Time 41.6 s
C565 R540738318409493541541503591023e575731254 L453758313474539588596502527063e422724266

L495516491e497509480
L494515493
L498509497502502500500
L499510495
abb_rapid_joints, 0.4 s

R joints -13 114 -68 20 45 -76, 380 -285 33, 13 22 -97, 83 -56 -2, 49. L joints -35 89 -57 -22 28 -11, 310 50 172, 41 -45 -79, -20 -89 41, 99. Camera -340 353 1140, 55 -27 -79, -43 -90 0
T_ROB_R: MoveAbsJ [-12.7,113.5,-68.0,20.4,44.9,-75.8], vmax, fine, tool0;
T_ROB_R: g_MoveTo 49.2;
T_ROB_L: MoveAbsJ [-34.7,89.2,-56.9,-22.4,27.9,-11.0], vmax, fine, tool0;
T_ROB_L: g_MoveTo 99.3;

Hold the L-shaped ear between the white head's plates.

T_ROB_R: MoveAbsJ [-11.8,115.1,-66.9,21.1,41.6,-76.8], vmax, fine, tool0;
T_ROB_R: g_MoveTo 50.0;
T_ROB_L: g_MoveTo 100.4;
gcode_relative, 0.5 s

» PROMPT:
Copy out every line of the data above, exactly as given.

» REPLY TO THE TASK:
Time 41.6 s
C565 R540738318409493541541503591023e575731254 L453758313474539588596502527063e422724266

L495516491e497509480
L494515493
L498509497502502500500
L499510495
abb_rapid_joints, 0.4 s

R joints -13 114 -68 20 45 -76, 380 -285 33, 13 22 -97, 83 -56 -2, 49. L joints -35 89 -57 -22 28 -11, 310 50 172, 41 -45 -79, -20 -89 41, 99. Camera -340 353 1140, 55 -27 -79, -43 -90 0
T_ROB_R: MoveAbsJ [-12.7,113.5,-68.0,20.4,44.9,-75.8], vmax, fine, tool0;
T_ROB_R: g_MoveTo 49.2;
T_ROB_L: MoveAbsJ [-34.7,89.2,-56.9,-22.4,27.9,-11.0], vmax, fine, tool0;
T_ROB_L: g_MoveTo 99.3;

Hold the L-shaped ear between the white head's plates.

T_ROB_R: MoveAbsJ [-11.8,115.1,-66.9,21.1,41.6,-76.8], vmax, fine, tool0;
T_ROB_R: g_MoveTo 50.0;
T_ROB_L: g_MoveTo 100.4;
gcode_relative, 0.5 s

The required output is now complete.